While on the same food delivery mission that May, he met a woman in Ishinomaki that had been denied food and shelter, stating she felt thrown away as a Japanese citizen, which led him to further investigate and document the events.

Noland went back to Tokyo, where he interviewed Tokyo Electric Power Company in an effort to gain a better understanding of the impact of the disaster. Unsatisfied with the little amount of information, he went on to interview more residents who shared the same frustration.

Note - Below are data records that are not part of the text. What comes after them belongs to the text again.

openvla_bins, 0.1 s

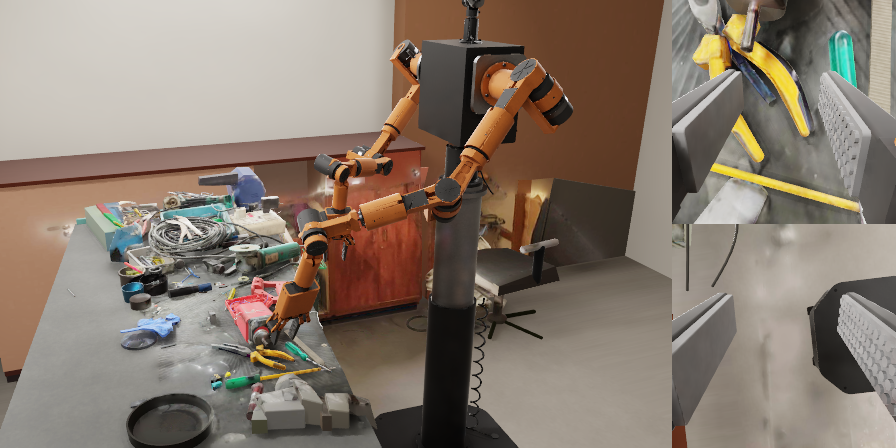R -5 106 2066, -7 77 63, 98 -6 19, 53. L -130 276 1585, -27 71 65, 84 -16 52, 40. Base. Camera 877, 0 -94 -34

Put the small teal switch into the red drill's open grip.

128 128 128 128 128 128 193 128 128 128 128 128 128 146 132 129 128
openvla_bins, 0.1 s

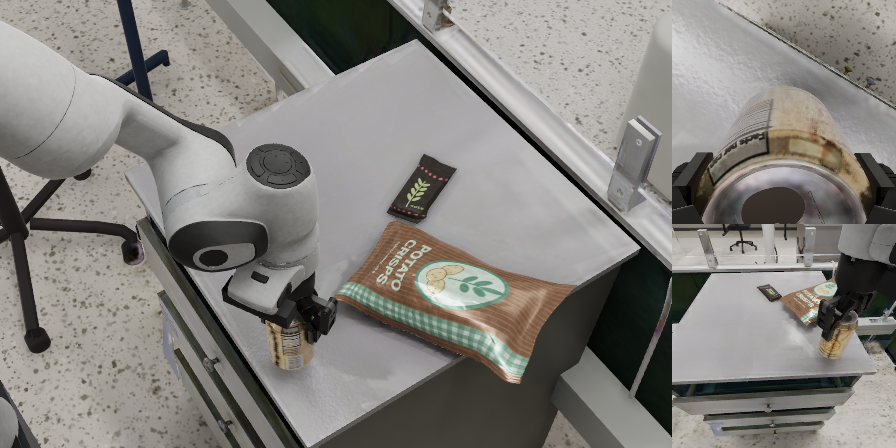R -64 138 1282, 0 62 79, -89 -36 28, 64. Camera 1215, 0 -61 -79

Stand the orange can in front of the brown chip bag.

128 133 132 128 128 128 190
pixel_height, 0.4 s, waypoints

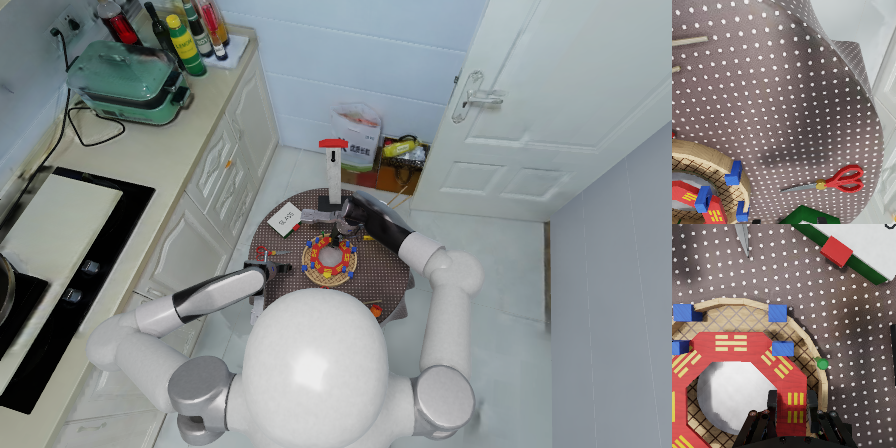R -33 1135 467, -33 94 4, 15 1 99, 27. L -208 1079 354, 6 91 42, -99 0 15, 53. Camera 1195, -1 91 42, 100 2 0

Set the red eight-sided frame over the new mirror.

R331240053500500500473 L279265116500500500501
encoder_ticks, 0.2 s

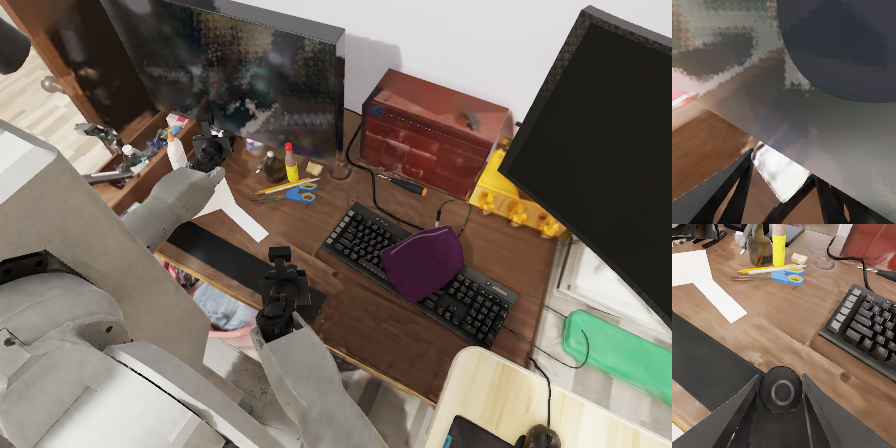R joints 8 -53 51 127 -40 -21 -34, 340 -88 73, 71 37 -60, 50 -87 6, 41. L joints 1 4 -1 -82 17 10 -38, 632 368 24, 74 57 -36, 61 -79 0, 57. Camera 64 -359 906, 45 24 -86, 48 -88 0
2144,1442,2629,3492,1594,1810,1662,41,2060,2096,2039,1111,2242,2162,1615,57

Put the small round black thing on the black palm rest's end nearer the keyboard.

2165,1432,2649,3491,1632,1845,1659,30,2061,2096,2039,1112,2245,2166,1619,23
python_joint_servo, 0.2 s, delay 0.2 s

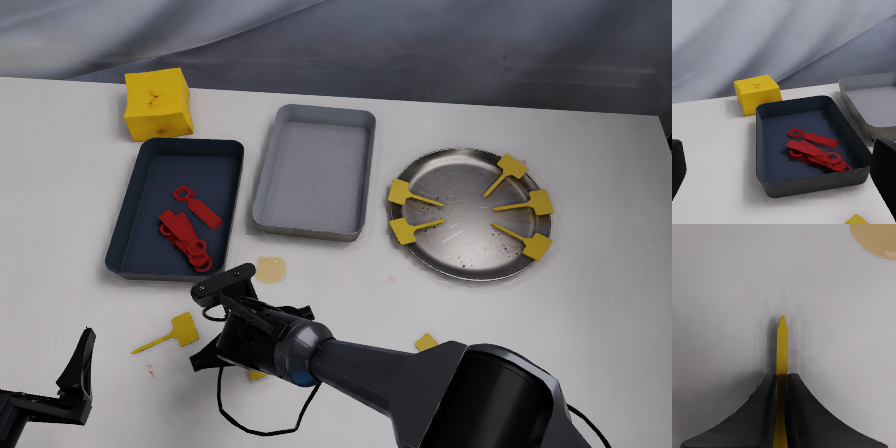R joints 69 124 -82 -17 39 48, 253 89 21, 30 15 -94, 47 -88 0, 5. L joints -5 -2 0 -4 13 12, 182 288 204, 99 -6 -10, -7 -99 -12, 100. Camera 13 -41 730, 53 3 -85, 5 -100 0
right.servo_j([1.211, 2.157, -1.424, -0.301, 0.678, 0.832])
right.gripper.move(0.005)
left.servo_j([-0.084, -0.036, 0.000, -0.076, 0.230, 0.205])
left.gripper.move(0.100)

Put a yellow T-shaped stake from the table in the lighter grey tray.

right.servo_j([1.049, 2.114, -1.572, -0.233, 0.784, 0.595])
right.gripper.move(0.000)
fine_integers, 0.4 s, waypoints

In June Noland returned to the Tōhoku region to volunteer and see how the people, communities, officials and cities were coping with the rebuilding efforts and radiation. He spent the entire summer visiting the largely hit communities of Miyako, Kamaishi, back to Ōfunato, Rikuzentakata, Kesennuma, Minami Sanriku and Ishinomaki, which led him to further investigate and document the events.

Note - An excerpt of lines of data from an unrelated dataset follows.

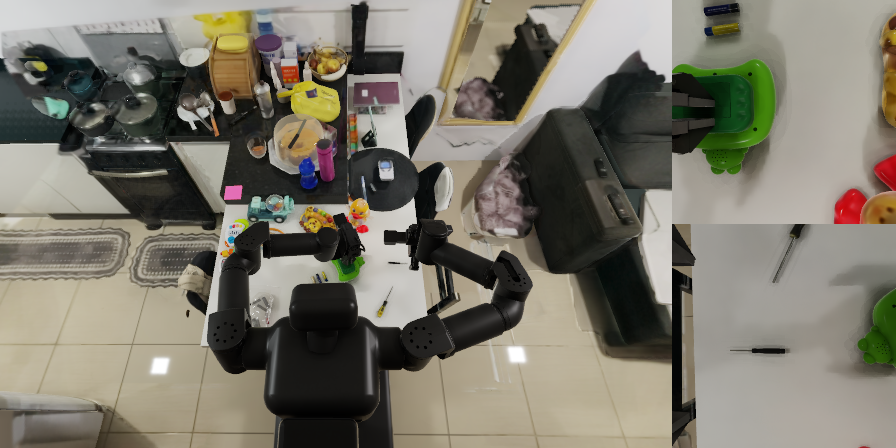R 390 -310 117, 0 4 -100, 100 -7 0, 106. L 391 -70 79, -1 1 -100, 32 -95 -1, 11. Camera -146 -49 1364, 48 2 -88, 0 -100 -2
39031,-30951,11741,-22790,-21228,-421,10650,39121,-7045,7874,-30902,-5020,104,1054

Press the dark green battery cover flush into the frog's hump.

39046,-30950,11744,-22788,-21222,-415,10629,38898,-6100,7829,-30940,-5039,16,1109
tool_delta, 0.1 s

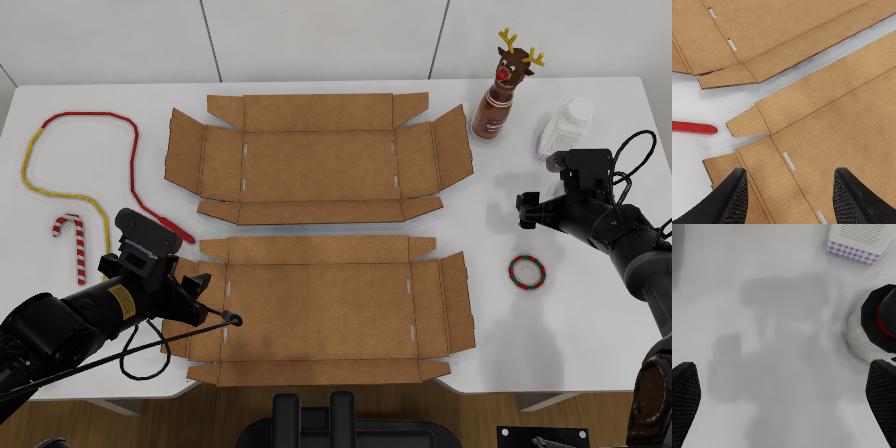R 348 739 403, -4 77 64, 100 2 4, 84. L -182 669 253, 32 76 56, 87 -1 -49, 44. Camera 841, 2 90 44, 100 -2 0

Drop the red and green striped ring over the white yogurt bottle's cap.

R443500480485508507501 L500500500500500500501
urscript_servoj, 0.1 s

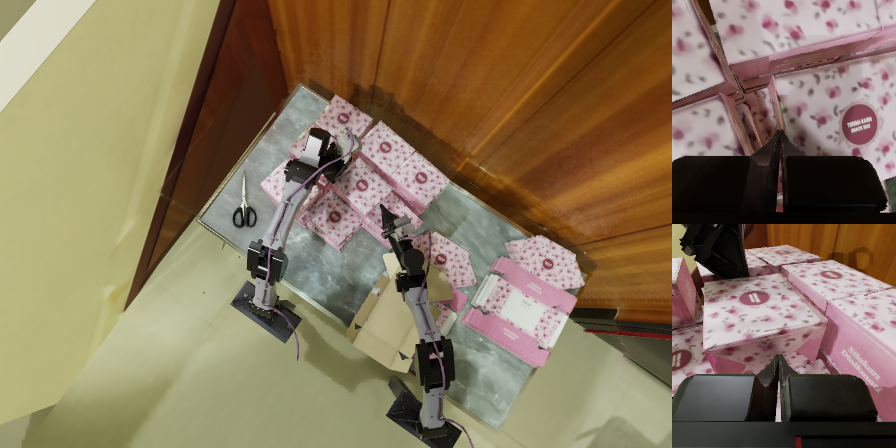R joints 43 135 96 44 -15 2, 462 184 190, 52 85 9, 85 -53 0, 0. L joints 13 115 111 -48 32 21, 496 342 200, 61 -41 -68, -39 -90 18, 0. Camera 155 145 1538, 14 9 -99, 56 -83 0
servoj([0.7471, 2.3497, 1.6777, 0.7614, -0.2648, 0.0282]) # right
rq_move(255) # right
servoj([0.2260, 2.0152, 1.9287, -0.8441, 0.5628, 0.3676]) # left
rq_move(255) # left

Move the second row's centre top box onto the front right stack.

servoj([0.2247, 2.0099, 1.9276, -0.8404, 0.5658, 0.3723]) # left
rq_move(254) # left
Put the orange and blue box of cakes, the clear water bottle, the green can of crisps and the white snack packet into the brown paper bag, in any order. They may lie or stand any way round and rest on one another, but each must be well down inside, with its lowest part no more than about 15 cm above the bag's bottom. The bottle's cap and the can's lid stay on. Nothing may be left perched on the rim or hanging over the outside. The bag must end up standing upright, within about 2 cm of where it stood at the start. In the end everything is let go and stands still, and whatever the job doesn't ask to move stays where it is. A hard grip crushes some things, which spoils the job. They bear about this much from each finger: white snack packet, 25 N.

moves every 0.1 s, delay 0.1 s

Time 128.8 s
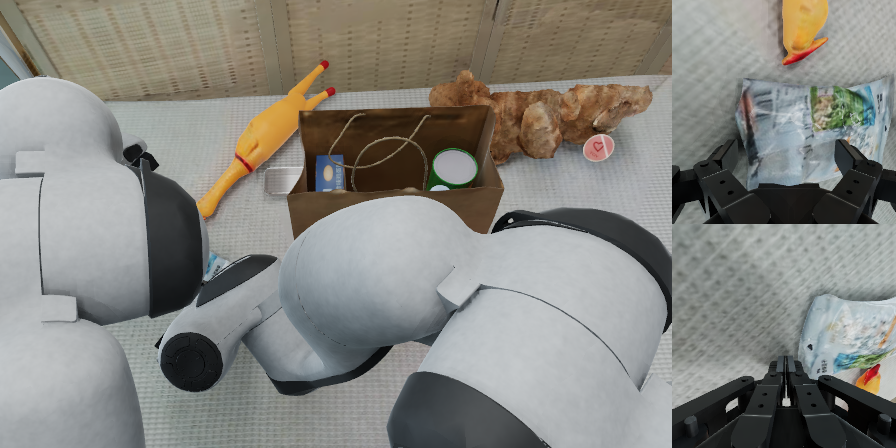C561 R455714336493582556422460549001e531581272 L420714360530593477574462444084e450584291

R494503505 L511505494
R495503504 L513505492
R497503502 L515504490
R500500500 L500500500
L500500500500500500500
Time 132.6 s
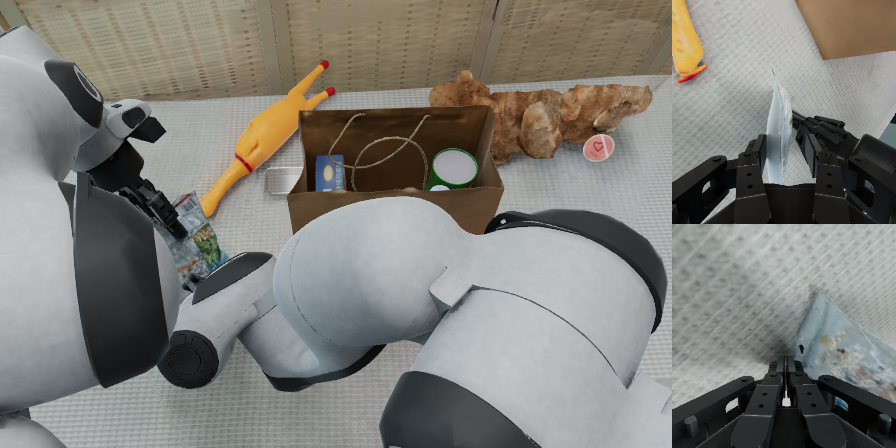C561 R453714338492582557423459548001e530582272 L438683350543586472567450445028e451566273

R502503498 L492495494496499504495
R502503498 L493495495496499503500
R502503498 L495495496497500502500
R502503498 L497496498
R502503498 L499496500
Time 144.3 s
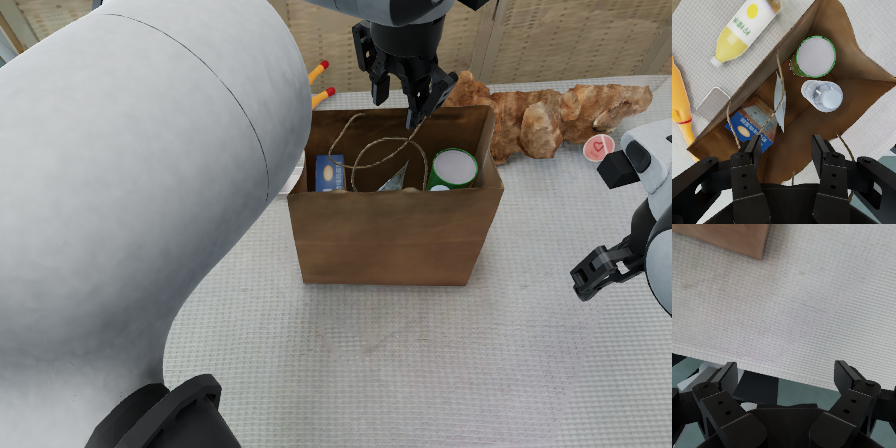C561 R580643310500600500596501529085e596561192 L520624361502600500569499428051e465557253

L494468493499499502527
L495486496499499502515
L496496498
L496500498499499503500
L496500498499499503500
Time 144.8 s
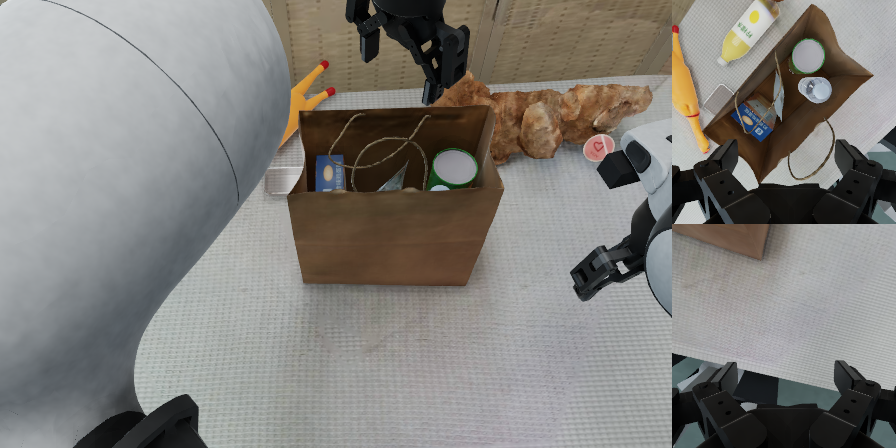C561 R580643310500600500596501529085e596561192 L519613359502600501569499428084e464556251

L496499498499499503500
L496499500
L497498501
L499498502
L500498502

By August Noland saw another distress call from Minamisōma again on YouTube, this time from a city councilman. Noland contacted the councilman through the volunteer network and arranged a meeting after checking on citizens affected by high levels of radiation in Fukushima city and Kōriyama. It was Noland's conclusion that despite everything, he felt the media had most importantly ignored the children's safety due to radioactive contamination and further awareness of the Fukushima Daiichi nuclear disaster.

Making appearances in the film are Helen Caldicott, founder of PSR; professor Cham Dallas, a disaster management specialist; Kimiaki Toda, Mayor of Ofunato; Tokyo Electric Power Company, owner and operator of Fukushima Daiichi Nuclear Power Plant; Katsunobu Sakurai, Mayor of Minamisōma and Kouichi Oyama, City Councilman of Minamisōma.

== Production ==
3.11: Surviving Japan was conceived, directed, filmed and narrated by Christopher Noland. The executive producer was Simon Hilton; producers were Q'orianka Kilcher, Dave Parrish and Noland; the cinematographer was Noland; editing was done by Noland, MB X. McClain and Andrea Hale; the sound editor and mixer was Scott Delaney; "Kurushi" by Yoko Ono contributed to the soundtrack.

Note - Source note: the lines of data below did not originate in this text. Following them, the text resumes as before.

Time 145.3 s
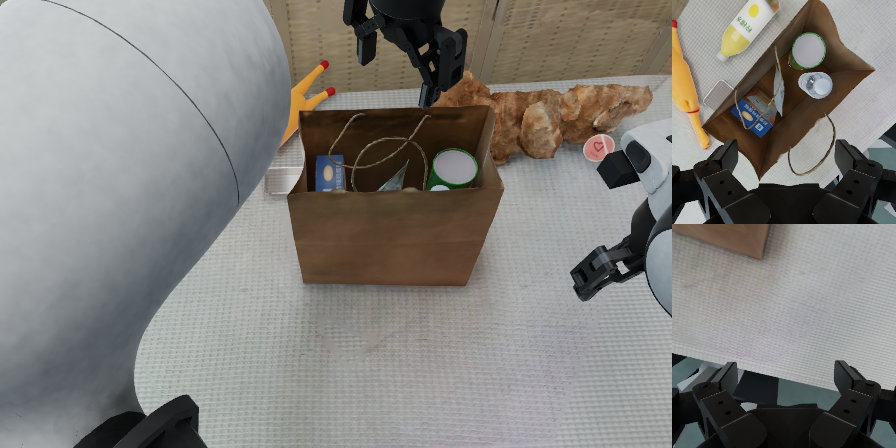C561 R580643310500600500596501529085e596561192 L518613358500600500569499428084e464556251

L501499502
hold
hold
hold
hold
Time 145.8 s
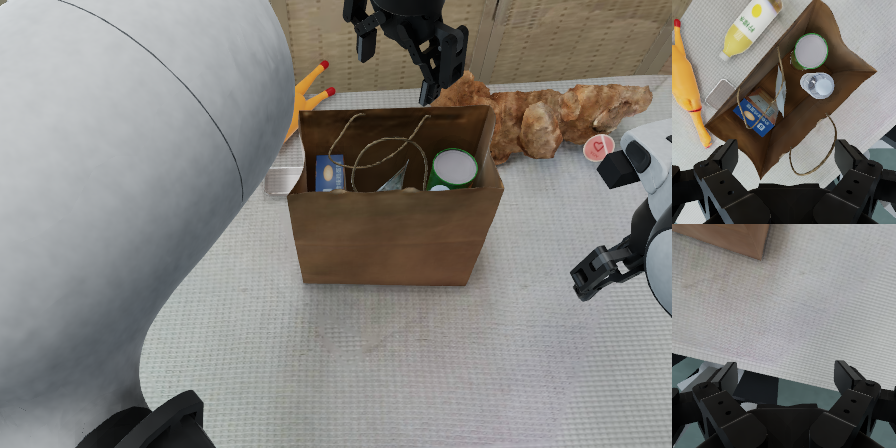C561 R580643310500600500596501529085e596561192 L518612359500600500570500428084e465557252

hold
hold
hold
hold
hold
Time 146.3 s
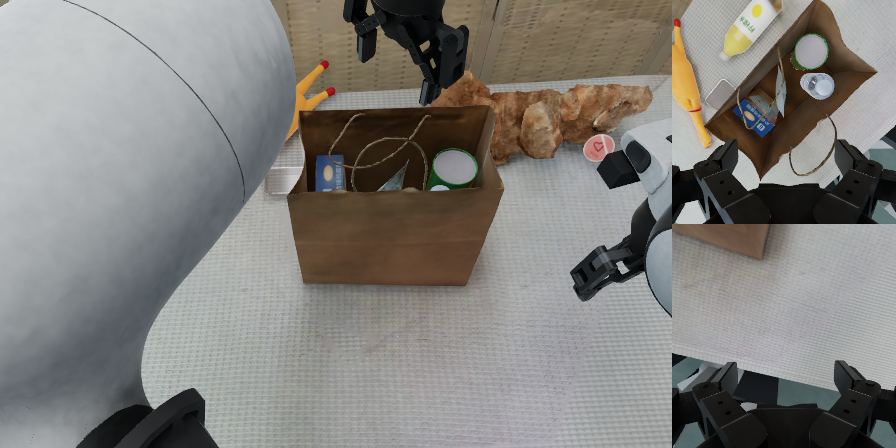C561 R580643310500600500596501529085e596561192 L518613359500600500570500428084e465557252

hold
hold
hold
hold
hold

The documentary was made in exactly one year. Noland began the project as a one-man crew until September when he was joined by MB X. McClain to edit over 100 hours of footage down to 180 minutes until Noland moved back to the United States in late November to finish post-production with editor Andrea Hale. Noland credits the moral support of Yoko Ono, Simon Hilton, and Imaginepeace.com for their undying support during his one-man production.

3.11: Surviving Japan had its first pre-screening at Simon Fraser University on March 10, 2012 for the one-year anniversary of the disaster. The film was Officially released on March 11, 2013 and Premiered at Laemmle Noho 7 Theatre North Hollywood, CA with coverage by NHK World and AMC Theatres in San Diego, San Francisco and New York City. The film Premiered in Osaka, Japan at Cinema 7 in 2014.

==Reception==
3.11 Surviving Japan was immediately picked up by Yoko Ono's Imagine Peace Website, won the Indiewire project of the week, and Noland won the YouTube Nextup Contest in 2011 using clips from the film. CBC Radio's The Current CBC Television interviewed Yumie Keller, an evacuee from Minamisōma who appeared in the film.

The film received considerable press coverage from Vancouver, Canada and Noland's birthplace in Washington state. Noland was interviewed on television by NBC King5 Seattle, NHK World News, and RT News. NHK did a feature segment which appeared on the Japanese 11'oclock News on the 2nd Anniversary of the Tohoku Earthquake and Tsunami. The Premiere was in the LAWeekly and was promoted by Yoko Ono, Q'orianka Kilcher and Jared Leto for the Los Angeles Premiere.

The film is also available in the Yamagata International Documentary Film Festival archive as an educational and historical documentary.